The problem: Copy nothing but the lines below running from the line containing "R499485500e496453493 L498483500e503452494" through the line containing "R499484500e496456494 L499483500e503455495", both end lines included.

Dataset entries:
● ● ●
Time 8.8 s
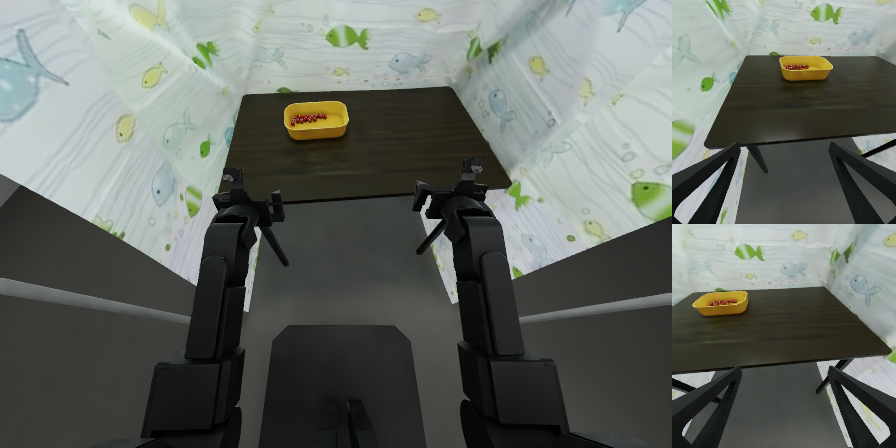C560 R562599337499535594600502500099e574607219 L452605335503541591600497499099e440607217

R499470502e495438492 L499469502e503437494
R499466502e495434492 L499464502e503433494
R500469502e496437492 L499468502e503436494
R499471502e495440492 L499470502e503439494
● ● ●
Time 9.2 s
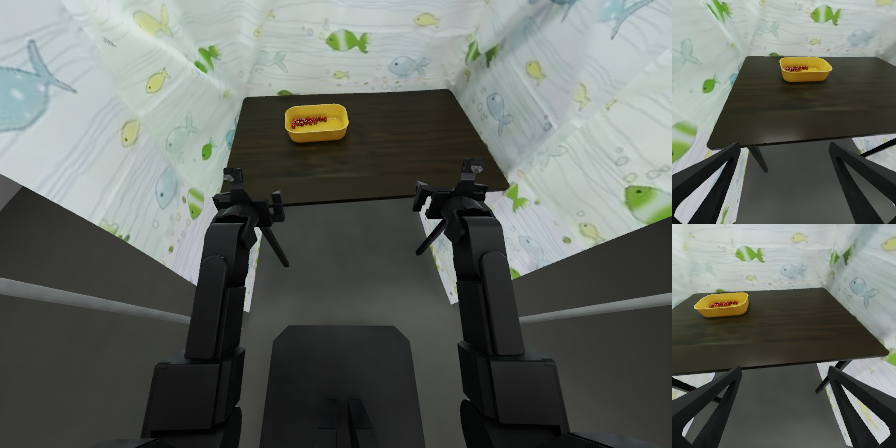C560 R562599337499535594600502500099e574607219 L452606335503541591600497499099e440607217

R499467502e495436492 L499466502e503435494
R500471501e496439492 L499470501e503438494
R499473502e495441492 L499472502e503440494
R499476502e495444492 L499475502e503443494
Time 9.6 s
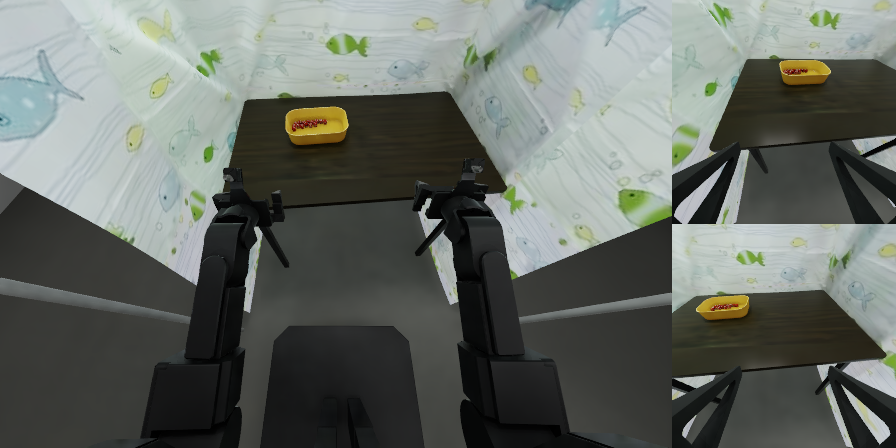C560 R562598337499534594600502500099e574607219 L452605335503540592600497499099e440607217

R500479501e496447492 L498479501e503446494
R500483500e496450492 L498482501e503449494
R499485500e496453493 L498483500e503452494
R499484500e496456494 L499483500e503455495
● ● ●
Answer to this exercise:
R499485500e496453493 L498483500e503452494
R499484500e496456494 L499483500e503455495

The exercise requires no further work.